Time and space are two different aspects of the same thing. We’ve known all along that the paths leading into a Stargate could be spacelike, timelike, or both. It turns out that vectors leading into the Gate more or less along its axis of rotation tend to translate as vector changes in time.”

  “Hold it,” she said. “Let me look at this. Dr. Norris was trying to tell me about this earlier, and it zipped right past me. I want to understand it.”

  “Certainly.” Dev had long ago grown used to the fact that humans—real humans, as he thought of them, people still in their physical bodies—thought far more slowly man he did. Existing now as patterns of electrical charges riding the circuits of computers, both human-made electronic and DalRiss-grown Naga-organic, his own mental processes were far faster and more efficient than those of any purely human, organic brain. Holding conversations with humans was becoming more and more tedious for him, much like communications across distances of several light minutes or hours had been like before I2C had eliminated the problem of speed-of-light time lag.

  His attention shifted to the three-D diagram of the Star­gate. That stirred memories, and not all of them pleasant.

  Twenty-seven years before, he’d been aboard a DalRiss living starship at the Second Battle of Herakles, linked in through a Naga communications net that was dispersed throughout the DalRiss-human fleet. The DalRiss ship hous­ing his body had been destroyed. Somehow, though, his mind had survived.

  Or had it? Dev considered the question sometimes, es­pecially when he was in a lonely frame of mind. If what had survived was only a copy of his original mind, right down to the memories and the slightest emotion, then the original Dev Cameron had died in that battle, and what lin­gered was a copy with memories too numerous and too sharp.

  After his “death”—he still didn’t know how else to think of the destruction of his physical body—he’d found both refuge and purpose by remaining with the DalRiss cityships whose Naga computer nodes had been serving as a distrib­uted network for his linked mind at the time.

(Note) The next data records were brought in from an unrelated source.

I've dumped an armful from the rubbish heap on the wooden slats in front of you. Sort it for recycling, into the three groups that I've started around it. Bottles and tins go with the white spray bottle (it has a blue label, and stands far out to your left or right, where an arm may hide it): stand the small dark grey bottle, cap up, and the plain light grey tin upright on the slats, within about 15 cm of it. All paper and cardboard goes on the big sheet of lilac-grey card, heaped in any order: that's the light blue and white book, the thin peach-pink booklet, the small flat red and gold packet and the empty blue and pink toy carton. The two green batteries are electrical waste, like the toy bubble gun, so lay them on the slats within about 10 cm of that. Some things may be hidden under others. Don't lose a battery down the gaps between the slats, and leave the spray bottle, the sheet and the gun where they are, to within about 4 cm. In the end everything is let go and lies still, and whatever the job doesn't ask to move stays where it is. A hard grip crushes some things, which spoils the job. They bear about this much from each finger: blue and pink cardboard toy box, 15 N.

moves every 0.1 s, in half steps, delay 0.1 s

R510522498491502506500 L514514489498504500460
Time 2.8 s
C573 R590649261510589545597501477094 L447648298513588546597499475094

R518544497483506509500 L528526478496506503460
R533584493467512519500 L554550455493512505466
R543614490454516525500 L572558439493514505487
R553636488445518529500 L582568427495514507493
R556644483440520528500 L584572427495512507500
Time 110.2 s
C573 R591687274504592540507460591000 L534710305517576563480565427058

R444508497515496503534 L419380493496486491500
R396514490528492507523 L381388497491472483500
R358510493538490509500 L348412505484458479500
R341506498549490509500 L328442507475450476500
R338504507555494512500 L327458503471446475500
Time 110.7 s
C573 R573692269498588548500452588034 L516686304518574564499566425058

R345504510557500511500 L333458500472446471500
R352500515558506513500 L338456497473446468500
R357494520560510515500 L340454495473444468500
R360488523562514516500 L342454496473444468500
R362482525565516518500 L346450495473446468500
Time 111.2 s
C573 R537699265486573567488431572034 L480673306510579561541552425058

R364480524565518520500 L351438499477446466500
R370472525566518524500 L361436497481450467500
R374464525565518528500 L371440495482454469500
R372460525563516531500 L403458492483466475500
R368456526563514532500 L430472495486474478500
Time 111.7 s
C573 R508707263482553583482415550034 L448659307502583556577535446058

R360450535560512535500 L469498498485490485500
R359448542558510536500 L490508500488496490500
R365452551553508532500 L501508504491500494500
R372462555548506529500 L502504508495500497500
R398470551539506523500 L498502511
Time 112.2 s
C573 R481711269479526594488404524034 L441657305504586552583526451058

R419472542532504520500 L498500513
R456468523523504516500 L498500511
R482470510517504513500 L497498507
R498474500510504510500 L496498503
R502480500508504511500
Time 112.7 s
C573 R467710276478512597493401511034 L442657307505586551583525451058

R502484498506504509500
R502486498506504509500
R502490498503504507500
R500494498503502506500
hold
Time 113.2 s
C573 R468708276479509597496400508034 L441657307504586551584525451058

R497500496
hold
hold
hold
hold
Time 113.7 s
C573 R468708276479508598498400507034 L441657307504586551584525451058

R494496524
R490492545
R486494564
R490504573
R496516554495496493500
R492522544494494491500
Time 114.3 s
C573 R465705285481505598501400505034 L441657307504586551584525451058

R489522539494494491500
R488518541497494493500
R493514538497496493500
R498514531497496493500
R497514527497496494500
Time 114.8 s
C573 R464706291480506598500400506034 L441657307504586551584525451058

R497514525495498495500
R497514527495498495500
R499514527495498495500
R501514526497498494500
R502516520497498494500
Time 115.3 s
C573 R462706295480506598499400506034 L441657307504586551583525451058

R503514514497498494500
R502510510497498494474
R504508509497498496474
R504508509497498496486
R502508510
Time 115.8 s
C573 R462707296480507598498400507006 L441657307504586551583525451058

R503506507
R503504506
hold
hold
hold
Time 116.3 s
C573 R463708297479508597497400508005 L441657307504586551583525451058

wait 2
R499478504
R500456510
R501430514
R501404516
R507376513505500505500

For the next twenty-five years, he’d accompanied a DalRiss fleet at their request, exploring out from the space known to humans and DalRiss, following the curve of the galactic arm spinward toward the constellation men called Aquila.

  At Nova Aquila they’d discovered the Stargate, a one-thousand-kilometer long needle rotating at the gravitational balance point of two closely orbiting white dwarf suns that, eighteen hundred years previously, had gone nova. The light from that cosmic explosion had reached Earth twelve hun­dred years later, shining brilliantly in the night skies of Earth in the year 1918.

  Theory made it clear enough what the Stargate must be. Tippler and others, as far back as the twentieth century, had suggested that degenerate matter formed into such a cylinder and set rotating at velocities approaching that of light would open pathways within the savagely twisted spacetime within which the cylinder was embedded… pathways through space, and stranger by far, pathways through time.

  For a moment, he turned his attention from the diagram to the glorious background of stars at the Galactic center, the pearly smear of encircling nebulae, the warm gleam of a far-off supernova, the icy smudges of countless ice worlds turned comet by the radiance of the nearer suns. The Great Annihilator looked much the same as it had looked to him two years before, when he’d become the first human to pen­etrate the core’s secrets.

  Well… the first human mind, at any rate, and it had not been his, not exactly. He gave a small, internal grimace at the memory, a piece of his personal history that still pained him when he thought about it.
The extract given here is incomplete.